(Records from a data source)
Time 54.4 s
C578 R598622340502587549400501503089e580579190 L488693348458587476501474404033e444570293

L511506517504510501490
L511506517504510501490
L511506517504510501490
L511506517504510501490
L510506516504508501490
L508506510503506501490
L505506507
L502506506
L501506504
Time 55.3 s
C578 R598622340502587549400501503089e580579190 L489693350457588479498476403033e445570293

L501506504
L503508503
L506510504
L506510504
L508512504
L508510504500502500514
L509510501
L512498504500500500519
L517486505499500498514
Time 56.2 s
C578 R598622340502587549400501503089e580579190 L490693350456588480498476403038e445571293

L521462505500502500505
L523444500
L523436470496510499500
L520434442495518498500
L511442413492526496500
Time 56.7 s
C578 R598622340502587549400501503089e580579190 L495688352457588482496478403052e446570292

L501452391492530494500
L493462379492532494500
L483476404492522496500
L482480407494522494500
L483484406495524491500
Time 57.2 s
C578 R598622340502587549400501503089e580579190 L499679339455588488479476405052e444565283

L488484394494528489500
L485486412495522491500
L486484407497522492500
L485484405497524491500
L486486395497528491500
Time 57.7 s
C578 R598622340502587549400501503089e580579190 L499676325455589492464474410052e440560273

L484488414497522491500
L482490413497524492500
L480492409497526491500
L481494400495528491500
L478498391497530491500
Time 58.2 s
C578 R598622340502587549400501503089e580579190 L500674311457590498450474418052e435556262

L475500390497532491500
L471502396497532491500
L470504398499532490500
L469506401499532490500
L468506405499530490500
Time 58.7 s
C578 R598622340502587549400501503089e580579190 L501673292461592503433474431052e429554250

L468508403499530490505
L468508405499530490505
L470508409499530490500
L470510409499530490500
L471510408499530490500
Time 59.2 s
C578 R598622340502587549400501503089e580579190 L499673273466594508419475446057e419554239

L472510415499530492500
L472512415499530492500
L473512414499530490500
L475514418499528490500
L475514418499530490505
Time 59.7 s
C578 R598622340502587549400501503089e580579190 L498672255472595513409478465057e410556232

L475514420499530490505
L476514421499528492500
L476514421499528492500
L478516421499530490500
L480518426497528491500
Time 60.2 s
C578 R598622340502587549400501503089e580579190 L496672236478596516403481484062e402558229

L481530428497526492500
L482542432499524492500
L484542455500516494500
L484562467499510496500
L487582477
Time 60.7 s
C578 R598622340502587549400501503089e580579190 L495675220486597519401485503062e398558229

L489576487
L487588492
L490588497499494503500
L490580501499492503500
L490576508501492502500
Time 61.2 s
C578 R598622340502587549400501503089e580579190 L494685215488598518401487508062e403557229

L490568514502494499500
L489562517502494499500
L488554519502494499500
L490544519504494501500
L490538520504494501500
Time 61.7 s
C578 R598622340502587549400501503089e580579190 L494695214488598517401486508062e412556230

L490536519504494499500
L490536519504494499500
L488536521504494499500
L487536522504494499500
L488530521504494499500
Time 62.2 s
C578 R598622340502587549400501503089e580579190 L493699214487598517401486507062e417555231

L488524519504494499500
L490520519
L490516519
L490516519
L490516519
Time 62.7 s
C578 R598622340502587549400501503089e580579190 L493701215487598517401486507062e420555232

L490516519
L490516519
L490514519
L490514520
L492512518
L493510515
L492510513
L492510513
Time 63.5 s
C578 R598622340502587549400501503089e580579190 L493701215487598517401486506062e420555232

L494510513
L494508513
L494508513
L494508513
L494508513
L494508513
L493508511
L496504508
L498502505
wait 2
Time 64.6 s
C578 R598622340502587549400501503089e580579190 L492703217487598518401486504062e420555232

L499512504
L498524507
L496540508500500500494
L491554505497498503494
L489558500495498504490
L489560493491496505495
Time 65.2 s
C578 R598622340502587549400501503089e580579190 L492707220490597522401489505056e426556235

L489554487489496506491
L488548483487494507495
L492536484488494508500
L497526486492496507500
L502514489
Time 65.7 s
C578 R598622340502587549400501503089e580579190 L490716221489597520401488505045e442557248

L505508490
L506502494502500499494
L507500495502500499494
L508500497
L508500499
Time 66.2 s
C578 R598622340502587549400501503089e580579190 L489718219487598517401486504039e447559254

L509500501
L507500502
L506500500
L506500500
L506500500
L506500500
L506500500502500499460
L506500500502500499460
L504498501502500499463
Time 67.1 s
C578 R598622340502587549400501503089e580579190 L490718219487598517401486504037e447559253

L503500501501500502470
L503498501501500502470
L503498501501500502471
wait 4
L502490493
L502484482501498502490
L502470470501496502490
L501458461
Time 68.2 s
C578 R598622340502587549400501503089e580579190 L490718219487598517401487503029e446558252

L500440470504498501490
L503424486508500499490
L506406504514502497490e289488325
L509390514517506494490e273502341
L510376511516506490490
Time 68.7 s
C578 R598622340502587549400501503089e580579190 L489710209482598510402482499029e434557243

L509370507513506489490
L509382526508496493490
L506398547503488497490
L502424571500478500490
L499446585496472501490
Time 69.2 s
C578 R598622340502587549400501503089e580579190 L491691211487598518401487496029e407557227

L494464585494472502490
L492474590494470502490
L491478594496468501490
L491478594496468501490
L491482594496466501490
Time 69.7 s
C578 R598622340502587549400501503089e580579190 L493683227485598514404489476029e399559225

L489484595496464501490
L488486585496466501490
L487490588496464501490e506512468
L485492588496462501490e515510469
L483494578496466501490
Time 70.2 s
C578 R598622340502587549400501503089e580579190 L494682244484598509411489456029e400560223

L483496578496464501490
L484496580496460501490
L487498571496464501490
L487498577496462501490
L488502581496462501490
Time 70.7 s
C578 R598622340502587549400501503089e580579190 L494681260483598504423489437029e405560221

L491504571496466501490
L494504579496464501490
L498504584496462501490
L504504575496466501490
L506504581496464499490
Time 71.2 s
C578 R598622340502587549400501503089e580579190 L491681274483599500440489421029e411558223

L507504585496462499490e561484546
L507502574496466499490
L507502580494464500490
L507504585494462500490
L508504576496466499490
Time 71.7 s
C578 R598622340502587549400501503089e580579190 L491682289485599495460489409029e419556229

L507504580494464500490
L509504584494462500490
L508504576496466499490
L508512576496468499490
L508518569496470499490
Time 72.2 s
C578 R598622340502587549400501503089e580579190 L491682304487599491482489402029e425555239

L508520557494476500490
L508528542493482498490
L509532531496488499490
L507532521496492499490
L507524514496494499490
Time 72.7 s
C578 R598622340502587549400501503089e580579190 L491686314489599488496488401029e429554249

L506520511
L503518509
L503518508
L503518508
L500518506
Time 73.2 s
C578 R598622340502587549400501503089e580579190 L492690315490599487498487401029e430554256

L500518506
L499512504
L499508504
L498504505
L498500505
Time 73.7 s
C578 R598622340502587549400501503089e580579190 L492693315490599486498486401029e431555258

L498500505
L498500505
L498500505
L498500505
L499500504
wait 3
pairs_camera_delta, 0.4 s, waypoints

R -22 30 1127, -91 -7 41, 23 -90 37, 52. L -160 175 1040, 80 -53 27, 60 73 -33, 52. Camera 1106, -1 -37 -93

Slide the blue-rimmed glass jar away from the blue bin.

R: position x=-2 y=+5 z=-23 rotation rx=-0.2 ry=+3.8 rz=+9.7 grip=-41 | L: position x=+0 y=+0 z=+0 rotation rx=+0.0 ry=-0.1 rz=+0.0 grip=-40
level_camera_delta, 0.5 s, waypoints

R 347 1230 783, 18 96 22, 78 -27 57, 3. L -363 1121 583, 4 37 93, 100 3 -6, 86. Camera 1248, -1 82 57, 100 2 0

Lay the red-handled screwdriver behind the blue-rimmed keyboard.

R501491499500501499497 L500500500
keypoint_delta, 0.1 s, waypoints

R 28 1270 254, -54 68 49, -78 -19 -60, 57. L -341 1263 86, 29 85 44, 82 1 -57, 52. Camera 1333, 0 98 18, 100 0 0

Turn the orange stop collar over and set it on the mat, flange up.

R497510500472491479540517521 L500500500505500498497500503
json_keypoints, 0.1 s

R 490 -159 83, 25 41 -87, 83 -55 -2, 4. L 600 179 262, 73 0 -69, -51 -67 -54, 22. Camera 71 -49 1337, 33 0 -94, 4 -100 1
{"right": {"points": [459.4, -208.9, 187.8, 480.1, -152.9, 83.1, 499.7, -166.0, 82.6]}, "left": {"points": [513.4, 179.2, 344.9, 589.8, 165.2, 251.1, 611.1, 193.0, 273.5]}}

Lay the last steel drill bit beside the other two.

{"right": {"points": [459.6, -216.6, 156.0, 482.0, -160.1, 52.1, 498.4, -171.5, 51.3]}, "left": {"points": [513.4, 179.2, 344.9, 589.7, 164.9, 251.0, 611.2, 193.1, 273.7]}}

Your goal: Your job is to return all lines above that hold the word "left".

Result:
{"right": {"points": [459.4, -208.9, 187.8, 480.1, -152.9, 83.1, 499.7, -166.0, 82.6]}, "left": {"points": [513.4, 179.2, 344.9, 589.8, 165.2, 251.1, 611.1, 193.0, 273.5]}}
{"right": {"points": [459.6, -216.6, 156.0, 482.0, -160.1, 52.1, 498.4, -171.5, 51.3]}, "left": {"points": [513.4, 179.2, 344.9, 589.7, 164.9, 251.0, 611.2, 193.1, 273.7]}}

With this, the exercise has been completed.